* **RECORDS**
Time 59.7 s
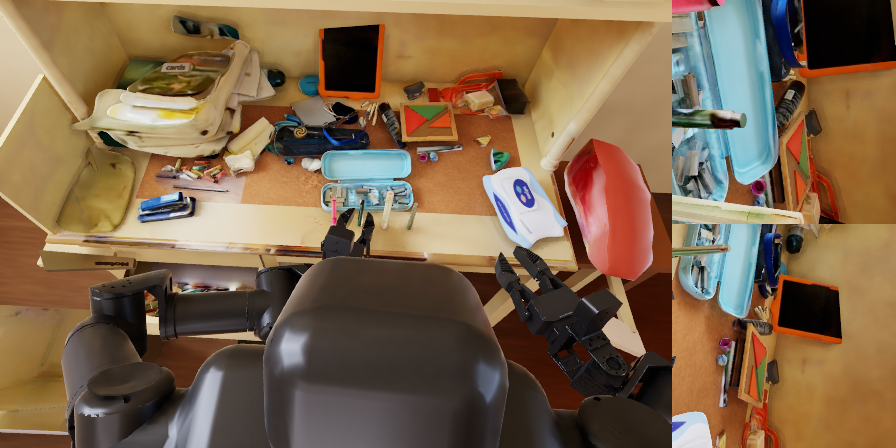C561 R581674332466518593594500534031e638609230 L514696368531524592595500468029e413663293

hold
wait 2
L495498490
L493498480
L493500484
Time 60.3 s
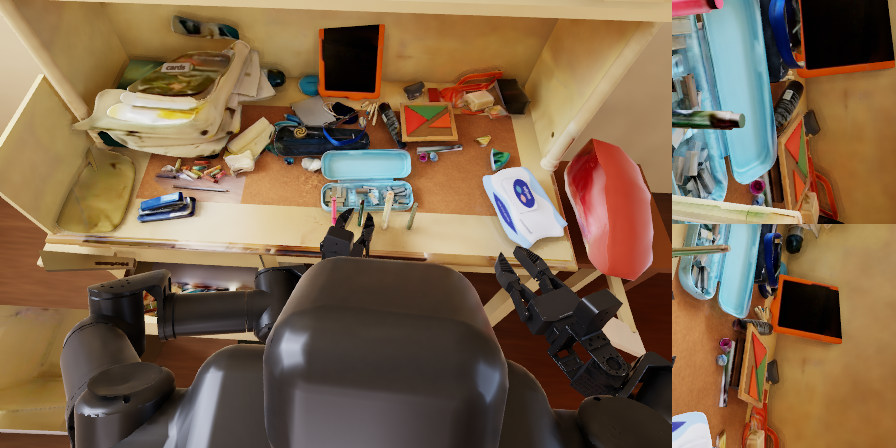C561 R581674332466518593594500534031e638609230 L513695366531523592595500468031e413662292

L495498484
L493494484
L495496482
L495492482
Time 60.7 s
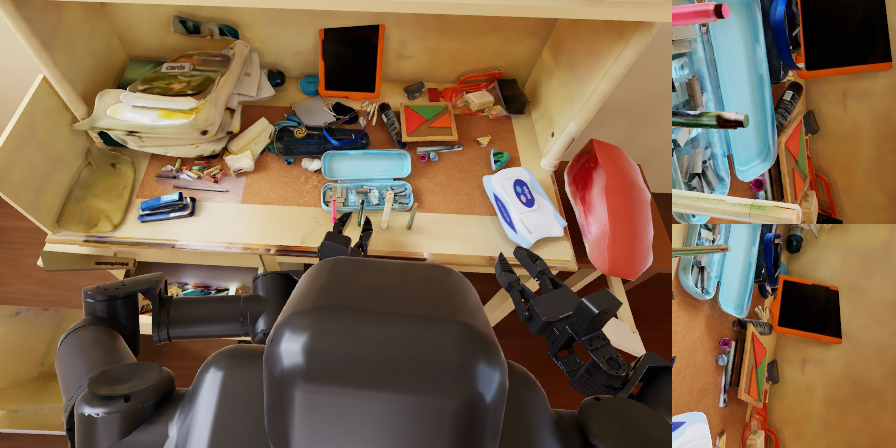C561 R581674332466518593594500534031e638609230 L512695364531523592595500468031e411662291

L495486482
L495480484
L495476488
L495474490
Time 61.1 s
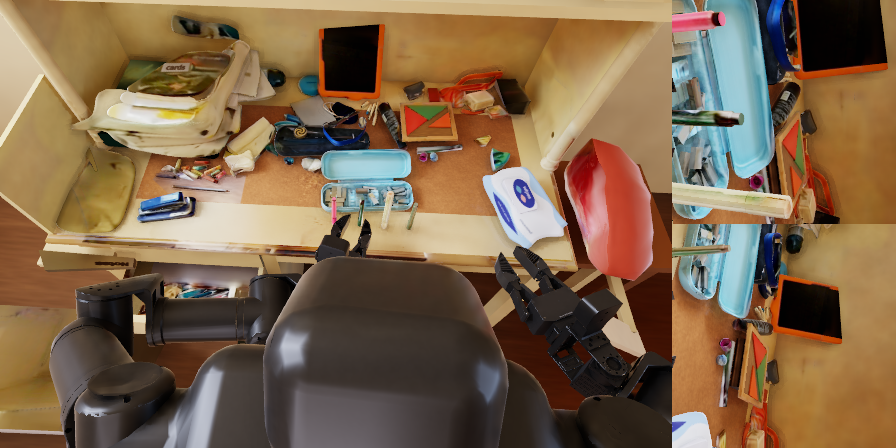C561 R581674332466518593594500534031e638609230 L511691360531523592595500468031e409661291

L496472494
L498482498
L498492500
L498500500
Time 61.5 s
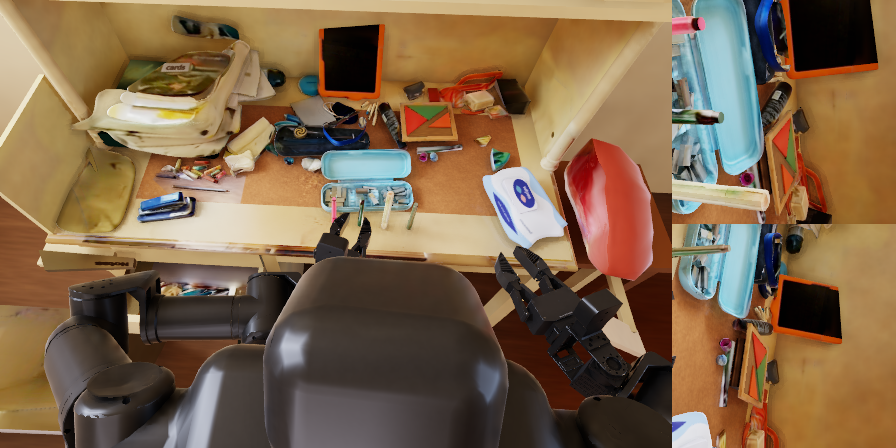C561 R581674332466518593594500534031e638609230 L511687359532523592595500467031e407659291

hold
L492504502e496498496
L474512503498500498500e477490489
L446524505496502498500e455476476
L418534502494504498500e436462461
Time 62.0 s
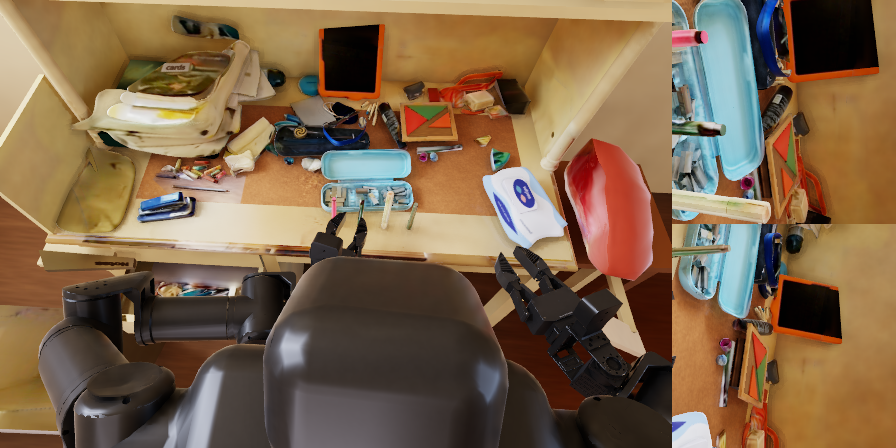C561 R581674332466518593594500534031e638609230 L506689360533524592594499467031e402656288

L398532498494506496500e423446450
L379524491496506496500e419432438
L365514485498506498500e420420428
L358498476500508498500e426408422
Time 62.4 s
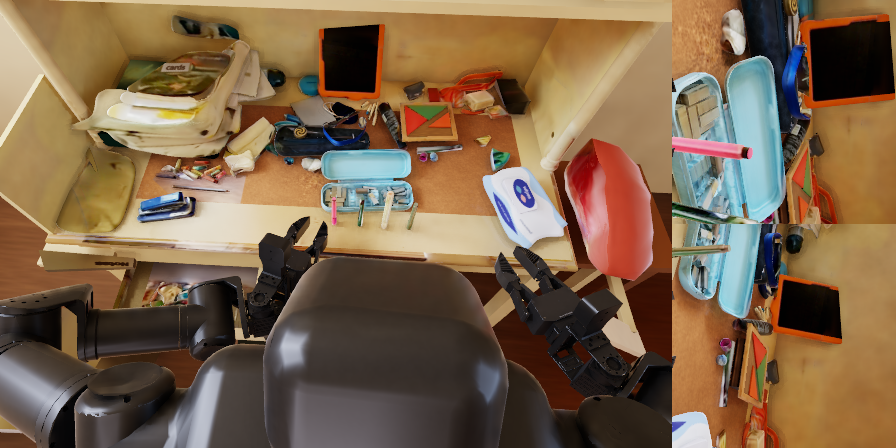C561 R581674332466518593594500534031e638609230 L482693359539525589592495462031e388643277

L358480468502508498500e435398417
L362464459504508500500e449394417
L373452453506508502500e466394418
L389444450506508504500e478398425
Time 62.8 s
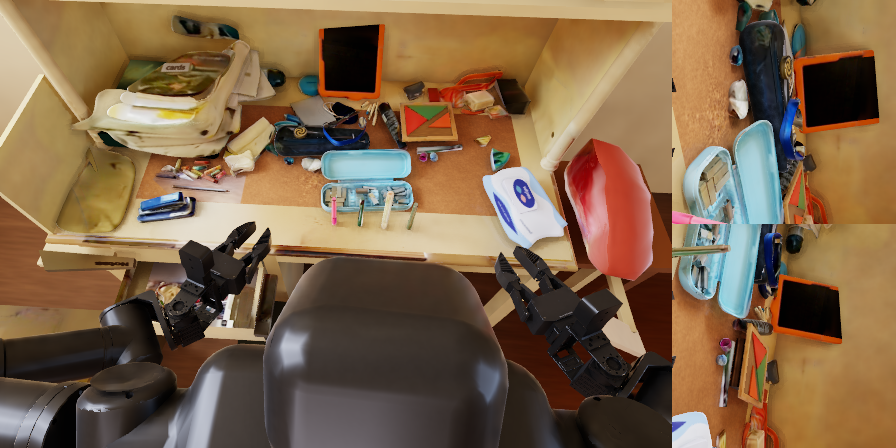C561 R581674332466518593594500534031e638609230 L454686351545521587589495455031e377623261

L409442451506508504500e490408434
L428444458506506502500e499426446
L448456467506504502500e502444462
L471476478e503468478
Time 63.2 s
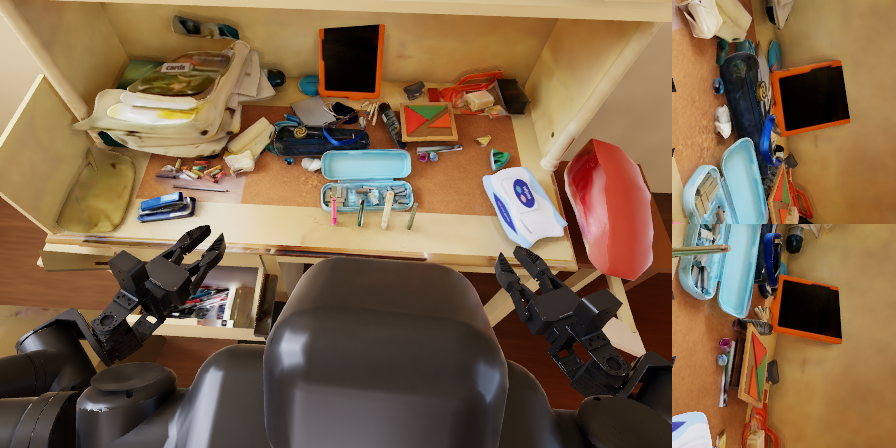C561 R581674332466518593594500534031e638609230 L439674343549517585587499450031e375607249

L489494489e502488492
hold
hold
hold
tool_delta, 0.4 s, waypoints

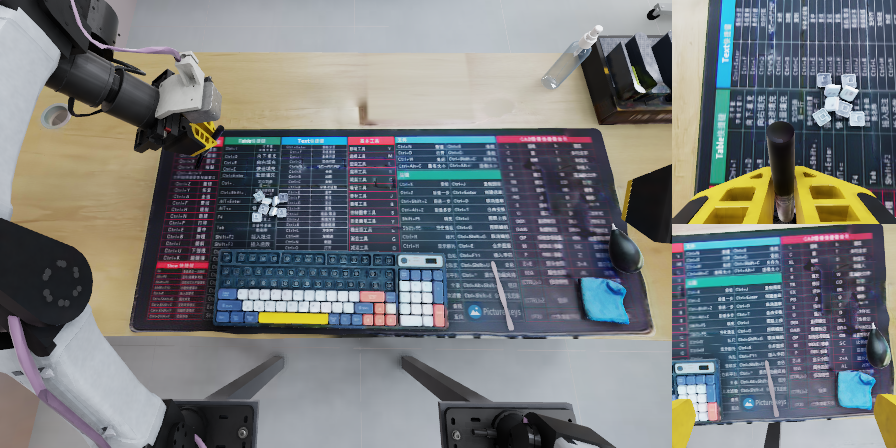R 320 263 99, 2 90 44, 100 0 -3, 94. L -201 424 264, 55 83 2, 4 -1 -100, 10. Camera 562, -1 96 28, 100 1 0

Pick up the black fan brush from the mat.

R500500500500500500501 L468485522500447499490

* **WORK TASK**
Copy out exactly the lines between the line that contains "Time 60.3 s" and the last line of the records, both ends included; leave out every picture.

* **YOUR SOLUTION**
Time 60.3 s
C561 R581674332466518593594500534031e638609230 L513695366531523592595500468031e413662292

L495498484
L493494484
L495496482
L495492482
Time 60.7 s
C561 R581674332466518593594500534031e638609230 L512695364531523592595500468031e411662291

L495486482
L495480484
L495476488
L495474490
Time 61.1 s
C561 R581674332466518593594500534031e638609230 L511691360531523592595500468031e409661291

L496472494
L498482498
L498492500
L498500500
Time 61.5 s
C561 R581674332466518593594500534031e638609230 L511687359532523592595500467031e407659291

hold
L492504502e496498496
L474512503498500498500e477490489
L446524505496502498500e455476476
L418534502494504498500e436462461
Time 62.0 s
C561 R581674332466518593594500534031e638609230 L506689360533524592594499467031e402656288

L398532498494506496500e423446450
L379524491496506496500e419432438
L365514485498506498500e420420428
L358498476500508498500e426408422
Time 62.4 s
C561 R581674332466518593594500534031e638609230 L482693359539525589592495462031e388643277

L358480468502508498500e435398417
L362464459504508500500e449394417
L373452453506508502500e466394418
L389444450506508504500e478398425
Time 62.8 s
C561 R581674332466518593594500534031e638609230 L454686351545521587589495455031e377623261

L409442451506508504500e490408434
L428444458506506502500e499426446
L448456467506504502500e502444462
L471476478e503468478
Time 63.2 s
C561 R581674332466518593594500534031e638609230 L439674343549517585587499450031e375607249

L489494489e502488492
hold
hold
hold
tool_delta, 0.4 s, waypoints

R 320 263 99, 2 90 44, 100 0 -3, 94. L -201 424 264, 55 83 2, 4 -1 -100, 10. Camera 562, -1 96 28, 100 1 0

Pick up the black fan brush from the mat.

R500500500500500500501 L468485522500447499490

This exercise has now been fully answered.